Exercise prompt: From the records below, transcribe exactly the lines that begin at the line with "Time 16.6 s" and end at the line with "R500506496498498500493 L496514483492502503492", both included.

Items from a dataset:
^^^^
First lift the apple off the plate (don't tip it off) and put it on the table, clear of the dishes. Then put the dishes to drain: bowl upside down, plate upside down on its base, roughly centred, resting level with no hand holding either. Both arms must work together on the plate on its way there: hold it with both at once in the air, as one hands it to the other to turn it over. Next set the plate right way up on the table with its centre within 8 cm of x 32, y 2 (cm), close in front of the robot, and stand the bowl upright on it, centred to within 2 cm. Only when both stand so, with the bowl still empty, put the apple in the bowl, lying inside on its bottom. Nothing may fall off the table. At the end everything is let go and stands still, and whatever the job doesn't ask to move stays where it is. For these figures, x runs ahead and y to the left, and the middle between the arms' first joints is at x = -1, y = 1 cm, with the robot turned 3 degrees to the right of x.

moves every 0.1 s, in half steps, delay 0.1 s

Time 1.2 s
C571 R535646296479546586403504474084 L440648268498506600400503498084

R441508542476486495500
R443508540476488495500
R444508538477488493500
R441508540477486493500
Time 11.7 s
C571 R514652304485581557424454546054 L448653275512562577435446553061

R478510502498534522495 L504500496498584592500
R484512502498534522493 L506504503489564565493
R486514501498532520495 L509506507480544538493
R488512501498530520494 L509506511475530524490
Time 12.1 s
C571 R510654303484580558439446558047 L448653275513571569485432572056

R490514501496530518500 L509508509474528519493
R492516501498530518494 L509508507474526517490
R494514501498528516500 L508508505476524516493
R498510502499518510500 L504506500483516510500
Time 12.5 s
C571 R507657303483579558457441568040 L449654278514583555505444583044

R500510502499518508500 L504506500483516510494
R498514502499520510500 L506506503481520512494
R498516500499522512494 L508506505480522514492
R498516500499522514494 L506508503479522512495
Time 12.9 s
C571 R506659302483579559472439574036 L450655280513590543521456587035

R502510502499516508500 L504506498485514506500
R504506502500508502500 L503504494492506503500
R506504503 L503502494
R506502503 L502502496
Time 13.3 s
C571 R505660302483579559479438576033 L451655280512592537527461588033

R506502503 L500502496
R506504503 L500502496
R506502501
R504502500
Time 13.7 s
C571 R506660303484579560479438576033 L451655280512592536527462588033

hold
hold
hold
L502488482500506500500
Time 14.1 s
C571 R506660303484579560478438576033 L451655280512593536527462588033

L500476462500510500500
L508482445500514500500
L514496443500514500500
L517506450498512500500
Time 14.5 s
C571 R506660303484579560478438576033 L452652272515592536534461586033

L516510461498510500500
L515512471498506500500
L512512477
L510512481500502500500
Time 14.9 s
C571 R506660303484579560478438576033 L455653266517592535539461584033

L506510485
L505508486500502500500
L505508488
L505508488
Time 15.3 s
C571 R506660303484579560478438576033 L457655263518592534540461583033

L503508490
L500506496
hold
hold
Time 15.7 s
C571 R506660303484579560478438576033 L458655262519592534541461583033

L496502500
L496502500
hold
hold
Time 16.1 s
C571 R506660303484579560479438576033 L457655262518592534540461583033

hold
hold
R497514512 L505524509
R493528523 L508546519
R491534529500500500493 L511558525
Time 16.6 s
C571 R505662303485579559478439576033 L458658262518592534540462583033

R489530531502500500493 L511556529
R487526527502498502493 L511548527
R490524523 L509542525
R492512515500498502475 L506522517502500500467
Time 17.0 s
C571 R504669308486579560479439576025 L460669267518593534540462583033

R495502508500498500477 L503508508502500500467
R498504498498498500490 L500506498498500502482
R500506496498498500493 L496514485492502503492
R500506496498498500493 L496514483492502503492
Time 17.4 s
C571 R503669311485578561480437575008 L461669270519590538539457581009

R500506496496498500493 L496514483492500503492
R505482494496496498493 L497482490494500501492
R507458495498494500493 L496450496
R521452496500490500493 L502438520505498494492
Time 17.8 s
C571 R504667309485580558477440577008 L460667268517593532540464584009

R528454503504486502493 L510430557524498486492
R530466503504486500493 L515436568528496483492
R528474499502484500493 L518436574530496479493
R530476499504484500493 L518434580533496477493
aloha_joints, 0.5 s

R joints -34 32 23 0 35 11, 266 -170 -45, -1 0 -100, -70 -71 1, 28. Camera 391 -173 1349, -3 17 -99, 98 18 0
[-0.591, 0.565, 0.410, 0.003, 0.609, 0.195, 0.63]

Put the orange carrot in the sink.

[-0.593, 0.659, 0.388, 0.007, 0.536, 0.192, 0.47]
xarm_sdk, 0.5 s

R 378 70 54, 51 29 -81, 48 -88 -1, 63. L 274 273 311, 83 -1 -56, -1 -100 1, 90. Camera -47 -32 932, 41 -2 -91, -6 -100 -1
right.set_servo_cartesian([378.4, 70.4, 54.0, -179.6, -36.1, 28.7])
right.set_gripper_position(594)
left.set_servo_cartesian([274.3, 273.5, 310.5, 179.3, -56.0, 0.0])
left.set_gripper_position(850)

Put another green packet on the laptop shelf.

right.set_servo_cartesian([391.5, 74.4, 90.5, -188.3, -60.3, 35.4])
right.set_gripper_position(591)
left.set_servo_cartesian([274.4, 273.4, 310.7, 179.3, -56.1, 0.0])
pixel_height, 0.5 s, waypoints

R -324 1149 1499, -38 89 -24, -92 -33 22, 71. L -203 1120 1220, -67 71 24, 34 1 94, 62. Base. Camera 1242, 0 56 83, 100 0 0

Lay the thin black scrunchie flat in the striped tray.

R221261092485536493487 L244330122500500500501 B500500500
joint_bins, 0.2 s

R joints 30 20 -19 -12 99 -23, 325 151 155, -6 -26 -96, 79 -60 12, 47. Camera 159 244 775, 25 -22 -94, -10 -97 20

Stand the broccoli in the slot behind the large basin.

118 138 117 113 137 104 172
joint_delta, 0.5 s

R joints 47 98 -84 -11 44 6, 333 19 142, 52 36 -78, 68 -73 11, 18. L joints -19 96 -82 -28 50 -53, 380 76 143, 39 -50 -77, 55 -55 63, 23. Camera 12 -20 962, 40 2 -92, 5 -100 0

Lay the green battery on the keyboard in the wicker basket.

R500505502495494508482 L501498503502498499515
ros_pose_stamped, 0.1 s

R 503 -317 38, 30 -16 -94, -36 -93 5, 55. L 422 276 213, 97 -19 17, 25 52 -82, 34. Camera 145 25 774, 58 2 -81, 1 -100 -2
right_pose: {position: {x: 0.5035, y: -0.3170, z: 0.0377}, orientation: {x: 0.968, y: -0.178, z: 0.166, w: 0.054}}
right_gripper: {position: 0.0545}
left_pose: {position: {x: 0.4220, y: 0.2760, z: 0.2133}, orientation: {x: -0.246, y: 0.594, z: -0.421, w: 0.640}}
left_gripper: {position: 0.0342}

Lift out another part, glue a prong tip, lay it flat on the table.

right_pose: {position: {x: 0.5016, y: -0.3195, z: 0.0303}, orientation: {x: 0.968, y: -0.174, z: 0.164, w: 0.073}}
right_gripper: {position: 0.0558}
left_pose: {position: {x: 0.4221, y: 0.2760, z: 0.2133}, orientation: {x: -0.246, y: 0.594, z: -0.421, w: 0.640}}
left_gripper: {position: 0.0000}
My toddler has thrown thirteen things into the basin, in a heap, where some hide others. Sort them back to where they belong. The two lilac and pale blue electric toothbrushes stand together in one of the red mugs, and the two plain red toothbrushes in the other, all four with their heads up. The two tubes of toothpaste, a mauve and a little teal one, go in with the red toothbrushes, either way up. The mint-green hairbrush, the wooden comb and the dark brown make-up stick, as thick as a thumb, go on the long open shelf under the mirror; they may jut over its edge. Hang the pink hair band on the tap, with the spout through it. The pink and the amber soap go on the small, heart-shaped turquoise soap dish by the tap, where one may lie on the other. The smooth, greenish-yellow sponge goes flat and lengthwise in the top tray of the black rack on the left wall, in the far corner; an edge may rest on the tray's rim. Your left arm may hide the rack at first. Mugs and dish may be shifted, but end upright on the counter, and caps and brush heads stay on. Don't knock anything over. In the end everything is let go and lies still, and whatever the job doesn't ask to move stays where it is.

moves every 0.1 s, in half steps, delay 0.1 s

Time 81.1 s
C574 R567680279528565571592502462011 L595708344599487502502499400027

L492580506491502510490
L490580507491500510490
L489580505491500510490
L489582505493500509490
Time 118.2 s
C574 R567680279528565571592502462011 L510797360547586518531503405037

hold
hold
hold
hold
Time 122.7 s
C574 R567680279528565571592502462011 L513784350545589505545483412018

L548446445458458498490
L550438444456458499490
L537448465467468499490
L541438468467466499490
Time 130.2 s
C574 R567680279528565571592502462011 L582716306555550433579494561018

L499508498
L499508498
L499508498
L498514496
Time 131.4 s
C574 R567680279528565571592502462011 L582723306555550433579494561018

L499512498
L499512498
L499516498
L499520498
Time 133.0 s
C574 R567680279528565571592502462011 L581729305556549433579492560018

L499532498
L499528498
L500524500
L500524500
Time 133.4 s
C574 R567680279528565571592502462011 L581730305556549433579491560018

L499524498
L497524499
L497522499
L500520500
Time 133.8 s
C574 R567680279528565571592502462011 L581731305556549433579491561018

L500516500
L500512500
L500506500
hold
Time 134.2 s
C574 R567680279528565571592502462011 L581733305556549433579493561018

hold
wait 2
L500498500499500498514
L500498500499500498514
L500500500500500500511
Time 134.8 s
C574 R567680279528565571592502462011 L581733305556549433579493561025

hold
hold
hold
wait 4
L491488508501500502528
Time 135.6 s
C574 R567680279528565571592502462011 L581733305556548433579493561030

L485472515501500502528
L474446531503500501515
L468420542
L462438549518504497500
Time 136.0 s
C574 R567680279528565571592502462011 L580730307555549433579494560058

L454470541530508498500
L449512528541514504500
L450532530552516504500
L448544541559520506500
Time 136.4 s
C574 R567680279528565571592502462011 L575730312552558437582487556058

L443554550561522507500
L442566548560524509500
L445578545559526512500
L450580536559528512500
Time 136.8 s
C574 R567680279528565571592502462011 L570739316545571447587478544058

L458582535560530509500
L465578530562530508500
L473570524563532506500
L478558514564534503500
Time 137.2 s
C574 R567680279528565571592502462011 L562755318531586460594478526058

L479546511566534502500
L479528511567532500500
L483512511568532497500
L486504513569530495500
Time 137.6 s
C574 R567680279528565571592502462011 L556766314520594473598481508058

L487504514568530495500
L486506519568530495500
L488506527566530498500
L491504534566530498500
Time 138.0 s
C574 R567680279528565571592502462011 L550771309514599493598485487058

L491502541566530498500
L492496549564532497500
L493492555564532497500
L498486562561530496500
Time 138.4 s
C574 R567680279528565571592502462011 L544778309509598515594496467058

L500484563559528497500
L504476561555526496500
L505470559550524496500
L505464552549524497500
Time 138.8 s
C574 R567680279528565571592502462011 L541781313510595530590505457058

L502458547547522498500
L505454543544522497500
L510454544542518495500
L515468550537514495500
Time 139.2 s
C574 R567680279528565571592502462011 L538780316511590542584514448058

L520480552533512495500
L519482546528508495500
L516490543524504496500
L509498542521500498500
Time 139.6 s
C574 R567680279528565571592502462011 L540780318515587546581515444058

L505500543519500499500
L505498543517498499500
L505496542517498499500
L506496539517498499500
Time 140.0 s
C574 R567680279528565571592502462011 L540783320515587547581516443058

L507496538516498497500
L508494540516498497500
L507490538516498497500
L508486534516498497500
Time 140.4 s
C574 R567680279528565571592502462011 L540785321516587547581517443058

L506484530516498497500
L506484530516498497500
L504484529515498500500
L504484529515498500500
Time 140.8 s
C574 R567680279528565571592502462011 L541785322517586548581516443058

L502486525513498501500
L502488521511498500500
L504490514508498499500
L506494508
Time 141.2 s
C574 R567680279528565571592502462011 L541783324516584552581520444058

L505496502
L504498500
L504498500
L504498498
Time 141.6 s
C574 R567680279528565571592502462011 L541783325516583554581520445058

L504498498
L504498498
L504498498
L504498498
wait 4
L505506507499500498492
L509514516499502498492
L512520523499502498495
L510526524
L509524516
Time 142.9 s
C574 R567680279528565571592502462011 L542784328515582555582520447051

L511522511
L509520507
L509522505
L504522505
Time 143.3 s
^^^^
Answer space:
Time 16.6 s
C571 R505662303485579559478439576033 L458658262518592534540462583033

R489530531502500500493 L511556529
R487526527502498502493 L511548527
R490524523 L509542525
R492512515500498502475 L506522517502500500467
Time 17.0 s
C571 R504669308486579560479439576025 L460669267518593534540462583033

R495502508500498500477 L503508508502500500467
R498504498498498500490 L500506498498500502482
R500506496498498500493 L496514485492502503492
R500506496498498500493 L496514483492502503492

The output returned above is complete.